In principle, the optimisation problem over \((\mu, f) \in \mathcal{A}\) is infinite-dimensional, and therefore computationally intractable. However, extensions of classical Choquet theory (Owhadi et al., 2013) can be used to show that, under generalised independence and moment constraints on the probability measures \(\mu\), this optimisation problem reduces to a search over a finite-dimensional effective admissible set \(\mathcal{A}_{\Delta} \subset \mathcal{A}\), and this reduced problem can be solved numerically — in some cases, it is even a convex problem (Han et al., 2015). In the reduced setting \(\mathcal{A}_{\Delta}\), the measures \(\mu\) are discrete measures with finite support, and the values of \(f\) are only needed on the finitely many points where \(\mu\) assigns positive probability mass:

\( \mu \to \displaystyle \sum_{i = 0}^{N} w_{i} \delta_{x_{i}}, \quad f \to (x_{i}, f(x_{i}))_{i = 0}^{N} . \)

For the forward uncertainty propagation problem, this approach allows for the optimal propagation of distributional uncertainty (e.g. histogram envelopes) through general forward models.

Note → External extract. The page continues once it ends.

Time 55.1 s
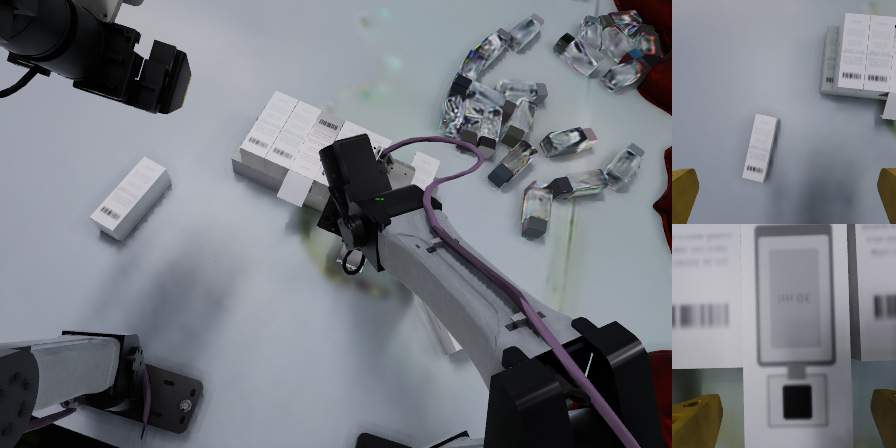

In practice, this opens up new possibilities for probabilistic reliability forecasting and quality control. For inverse problems, this approach allows one to study the robustness of Bayesian inversion to perturbations of the prior and likelihood model.

Concentration of Measure

A powerful heuristic first observed by Lévy (1951) and Milman (1971) is that a ‘nice’ function of many independent or weakly correlated random variables has overwhelming probability to take values near its mean, median, or a low-dimensional subset of its range. This has implications for uncertainty quantification of complex systems: in situations where concentration of measure results can be proved, a large stochastic system becomes effectively deterministic. In the past, I have worked on applications of concentration-of-measure methods to the certification of terminal ballistics (Sullivan et al., 2011; Adams et al., 2012; Kidane et al., 2012).